Women’s rights group calls Justice Secretary’s comments ‘dangerous and disgrace’

A campaign group has branded the Justice Secretary’s comments on anonymity for suspects if they have a reputation to protect as “dangerous” and “a disgrace”.

Nicola Mann, case worker and spokeswoman for Women Against Rape, said the group was “constantly opposed” to the proposal of anonymity for suspects.

Speaking to the PA news agency, she said the revelations about Jimmy Savile were a case in point, adding: “No-one would have ever found out if we had anonymity.”

Ms Mann said there seems to be a “big shift” in attitudes which runs the risk of victims being assumed to be liars when they make an allegation in order to protect the reputation of the suspect, adding: “Everything is becoming stacked against women.”

She said Robert Buckland’s comments run the risk of undoing progress campaigners have made over the years to get the voices of victims heard, adding: “It’s really outrageous.

“It’s a very dangerous road to go down.

“His comments are very dangerous.

“It sounds like he is putting protecting reputations over the safety of women, girls and boys and that is a disgrace.”

Donald Findlater, director of the Stop It Now! helpline run by child sexual abuse charity the Lucy Faithfull Foundation, said the debate around anonymity was “complex” but high profile cases can show once a name is public the “dam of silence can be broken” which helps other victims report abuse.

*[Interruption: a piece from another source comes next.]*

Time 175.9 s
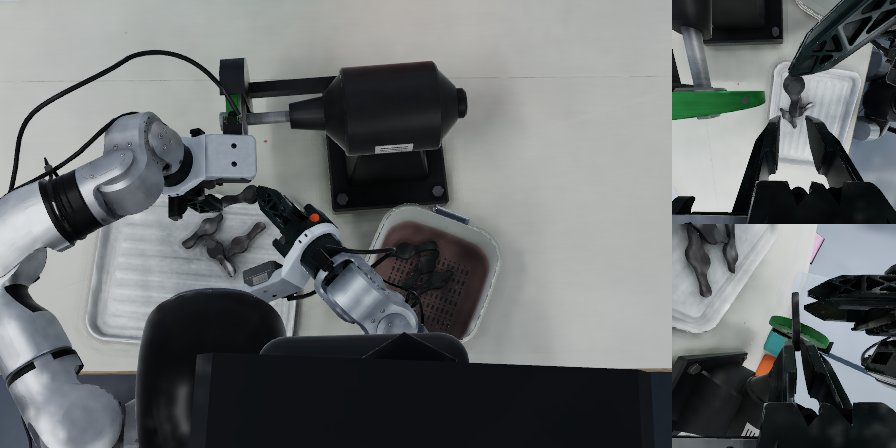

He added: “Victims need to have confidence in our justice system in order that they come forward, are treated well at all stages, and experience justice being done.

“They are served poorly when people make false allegations or when police, prosecutors and others do not perform their roles in the professional and expert manner we have a right to expect.

“I suspect in many of the cases where it goes wrong, decent levels of resourcing coupled with good quality training, supervision and oversight would make all the difference for the accused and accuser alike.”

Dame Vera Baird, the Victims’ Commissioner, said there is sometimes public interest in disclosing the name of someone arrested before charge “if there may be a prospect of other complainants stepping forward but this needs to be a rigorous test, rarely used and one which is not confined to sexual offences”.

She said there “is no purpose to be served in a separate system for sex offences in particular.

“It would be totally unfair on genuine victims of sexual offences to imply that there is something unreliable or untrustworthy about them which requires that defendants uniquely in such cases need protecting against them and should therefore get anonymity.

“There is no evidence whatsoever to show that there are more false allegations of sex offences that any other type of offence. There are not.”

She said the “inflammatory language” in the ongoing campaign for defendant anonymity “may be a sign of the pain that is still being felt” but is “unhelpful”, adding: “In fact, the reality is very different.

“Four out of five victims of sexual assault do not report their crime.

“They are often too afraid that they will be put on trial rather than the defendant, a continuing fear in rape and sexual assault cases.”

Sarah Green, director of the End Violence Against Women Coalition, said the “clamour” around the subject was drawing attention away from examining “bigger systemic problems” with the justice system – in particular the low levels of prosecution rates for rape.